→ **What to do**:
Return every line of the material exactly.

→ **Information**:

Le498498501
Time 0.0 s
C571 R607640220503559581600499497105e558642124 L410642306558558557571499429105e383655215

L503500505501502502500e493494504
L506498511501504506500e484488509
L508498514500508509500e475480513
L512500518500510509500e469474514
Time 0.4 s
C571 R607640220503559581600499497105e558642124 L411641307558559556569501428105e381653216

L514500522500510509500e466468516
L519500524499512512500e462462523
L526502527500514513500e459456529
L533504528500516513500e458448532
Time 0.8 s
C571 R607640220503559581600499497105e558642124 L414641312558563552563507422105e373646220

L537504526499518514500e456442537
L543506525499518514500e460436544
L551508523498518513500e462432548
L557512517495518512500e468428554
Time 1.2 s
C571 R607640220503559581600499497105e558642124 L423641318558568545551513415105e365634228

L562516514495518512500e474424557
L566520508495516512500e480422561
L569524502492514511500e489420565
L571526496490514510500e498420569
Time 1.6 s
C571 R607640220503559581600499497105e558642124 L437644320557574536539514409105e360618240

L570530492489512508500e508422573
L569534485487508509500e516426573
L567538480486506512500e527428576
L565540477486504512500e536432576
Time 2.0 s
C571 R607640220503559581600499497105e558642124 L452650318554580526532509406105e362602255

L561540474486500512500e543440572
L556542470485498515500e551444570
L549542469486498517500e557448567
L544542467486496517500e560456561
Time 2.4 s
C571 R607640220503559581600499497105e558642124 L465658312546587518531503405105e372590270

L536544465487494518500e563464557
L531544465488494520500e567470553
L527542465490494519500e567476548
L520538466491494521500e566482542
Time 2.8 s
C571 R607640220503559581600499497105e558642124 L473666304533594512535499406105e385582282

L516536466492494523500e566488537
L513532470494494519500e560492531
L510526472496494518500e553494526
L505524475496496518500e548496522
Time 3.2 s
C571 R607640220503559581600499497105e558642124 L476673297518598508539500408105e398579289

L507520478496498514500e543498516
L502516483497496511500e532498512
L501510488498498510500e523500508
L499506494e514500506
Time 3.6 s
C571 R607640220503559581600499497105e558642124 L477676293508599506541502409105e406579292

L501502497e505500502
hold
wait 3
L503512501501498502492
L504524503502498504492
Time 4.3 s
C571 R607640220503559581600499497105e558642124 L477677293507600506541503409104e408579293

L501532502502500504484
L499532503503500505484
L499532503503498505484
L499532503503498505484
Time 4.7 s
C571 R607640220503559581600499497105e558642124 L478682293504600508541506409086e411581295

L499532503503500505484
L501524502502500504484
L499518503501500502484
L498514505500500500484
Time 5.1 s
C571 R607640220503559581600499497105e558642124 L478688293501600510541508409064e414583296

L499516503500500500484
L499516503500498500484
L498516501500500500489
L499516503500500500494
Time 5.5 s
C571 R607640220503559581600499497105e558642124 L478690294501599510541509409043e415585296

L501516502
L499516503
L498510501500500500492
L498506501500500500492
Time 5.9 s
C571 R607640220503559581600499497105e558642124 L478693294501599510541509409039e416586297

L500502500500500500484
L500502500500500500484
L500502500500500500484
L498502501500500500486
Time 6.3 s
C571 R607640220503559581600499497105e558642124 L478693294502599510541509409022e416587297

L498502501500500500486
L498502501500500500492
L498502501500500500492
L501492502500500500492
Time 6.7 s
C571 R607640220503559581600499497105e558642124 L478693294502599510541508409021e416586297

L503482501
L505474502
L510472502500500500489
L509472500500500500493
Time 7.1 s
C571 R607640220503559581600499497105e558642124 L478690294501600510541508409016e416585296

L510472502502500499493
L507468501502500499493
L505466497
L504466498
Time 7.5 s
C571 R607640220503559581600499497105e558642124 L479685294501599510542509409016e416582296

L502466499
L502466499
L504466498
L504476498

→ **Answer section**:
Le498498501
Time 0.0 s
C571 R607640220503559581600499497105e558642124 L410642306558558557571499429105e383655215

L503500505501502502500e493494504
L506498511501504506500e484488509
L508498514500508509500e475480513
L512500518500510509500e469474514
Time 0.4 s
C571 R607640220503559581600499497105e558642124 L411641307558559556569501428105e381653216

L514500522500510509500e466468516
L519500524499512512500e462462523
L526502527500514513500e459456529
L533504528500516513500e458448532
Time 0.8 s
C571 R607640220503559581600499497105e558642124 L414641312558563552563507422105e373646220

L537504526499518514500e456442537
L543506525499518514500e460436544
L551508523498518513500e462432548
L557512517495518512500e468428554
Time 1.2 s
C571 R607640220503559581600499497105e558642124 L423641318558568545551513415105e365634228

L562516514495518512500e474424557
L566520508495516512500e480422561
L569524502492514511500e489420565
L571526496490514510500e498420569
Time 1.6 s
C571 R607640220503559581600499497105e558642124 L437644320557574536539514409105e360618240

L570530492489512508500e508422573
L569534485487508509500e516426573
L567538480486506512500e527428576
L565540477486504512500e536432576
Time 2.0 s
C571 R607640220503559581600499497105e558642124 L452650318554580526532509406105e362602255

L561540474486500512500e543440572
L556542470485498515500e551444570
L549542469486498517500e557448567
L544542467486496517500e560456561
Time 2.4 s
C571 R607640220503559581600499497105e558642124 L465658312546587518531503405105e372590270

L536544465487494518500e563464557
L531544465488494520500e567470553
L527542465490494519500e567476548
L520538466491494521500e566482542
Time 2.8 s
C571 R607640220503559581600499497105e558642124 L473666304533594512535499406105e385582282

L516536466492494523500e566488537
L513532470494494519500e560492531
L510526472496494518500e553494526
L505524475496496518500e548496522
Time 3.2 s
C571 R607640220503559581600499497105e558642124 L476673297518598508539500408105e398579289

L507520478496498514500e543498516
L502516483497496511500e532498512
L501510488498498510500e523500508
L499506494e514500506
Time 3.6 s
C571 R607640220503559581600499497105e558642124 L477676293508599506541502409105e406579292

L501502497e505500502
hold
wait 3
L503512501501498502492
L504524503502498504492
Time 4.3 s
C571 R607640220503559581600499497105e558642124 L477677293507600506541503409104e408579293

L501532502502500504484
L499532503503500505484
L499532503503498505484
L499532503503498505484
Time 4.7 s
C571 R607640220503559581600499497105e558642124 L478682293504600508541506409086e411581295

L499532503503500505484
L501524502502500504484
L499518503501500502484
L498514505500500500484
Time 5.1 s
C571 R607640220503559581600499497105e558642124 L478688293501600510541508409064e414583296

L499516503500500500484
L499516503500498500484
L498516501500500500489
L499516503500500500494
Time 5.5 s
C571 R607640220503559581600499497105e558642124 L478690294501599510541509409043e415585296

L501516502
L499516503
L498510501500500500492
L498506501500500500492
Time 5.9 s
C571 R607640220503559581600499497105e558642124 L478693294501599510541509409039e416586297

L500502500500500500484
L500502500500500500484
L500502500500500500484
L498502501500500500486
Time 6.3 s
C571 R607640220503559581600499497105e558642124 L478693294502599510541509409022e416587297

L498502501500500500486
L498502501500500500492
L498502501500500500492
L501492502500500500492
Time 6.7 s
C571 R607640220503559581600499497105e558642124 L478693294502599510541508409021e416586297

L503482501
L505474502
L510472502500500500489
L509472500500500500493
Time 7.1 s
C571 R607640220503559581600499497105e558642124 L478690294501600510541508409016e416585296

L510472502502500499493
L507468501502500499493
L505466497
L504466498
Time 7.5 s
C571 R607640220503559581600499497105e558642124 L479685294501599510542509409016e416582296

L502466499
L502466499
L504466498
L504476498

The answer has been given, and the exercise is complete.